Valarie Kaur – says that “joy” is a move to not give into the darkness — to the fractured-ness around us. This is a form of resistance. Ask God what that might be for you

  • Try: a spiritual practice (where you might encounter unexpected “joy”)
    We’ll have suggestions of a spiritual practice to try in the daily bible guide. But maybe you have your own thoughts.
    “I’ll sit in my favorite chair, with coffee in the morning for 5 minutes and ask God to be with me”.
  • Try: fasting (Allows us to see the props that we’ve been resting on to satiate us – to bring us perhaps fleeting “joy” – and to kick those props out from under us – and make more space for God). Spirit of fasting – is to fast for what we want or hope to encounter with Jesus. And we direct our hunger toward God – and make space for that encounter to be noticed.

3. Ingest God’s words

  • Try: Participating in the Daily Bible Guide. It’s great – it promises to turn on circuits in our brains that we don’t normally touch!
  • Try: Eating a sandwich
    Give yourself freedom – to just practically take in what you need for sustenance, like literally a sandwich!

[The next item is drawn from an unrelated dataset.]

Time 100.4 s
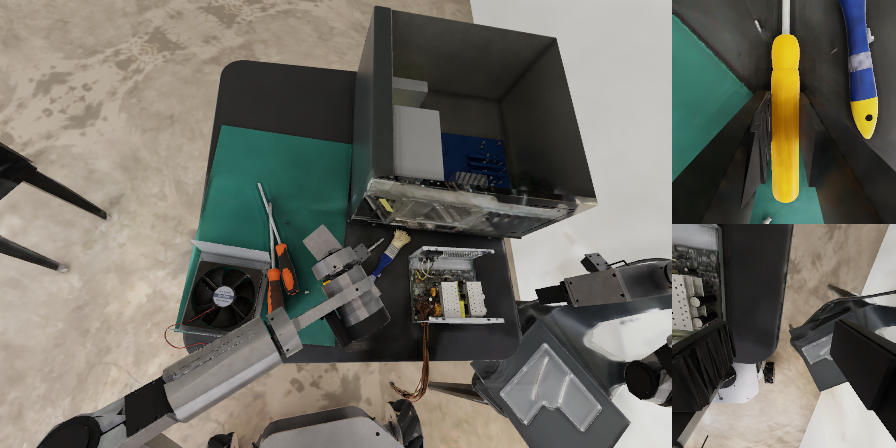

4. Breathe and push alongside others

  • Try: Joining a community group for these 40 Days
    I’ve heard these referred to as “moveable sanctuaries”: a place of respite, to be youreself, of safety, where anyone is welcomed. Where you can encourage one another to breathe deeply, and move and push with love at your core.

5. Invite the Holy Spirit to fan the flames of lavish love and protect you from the hot winds.

  • Try: Praying for yourself, your six and your church/community.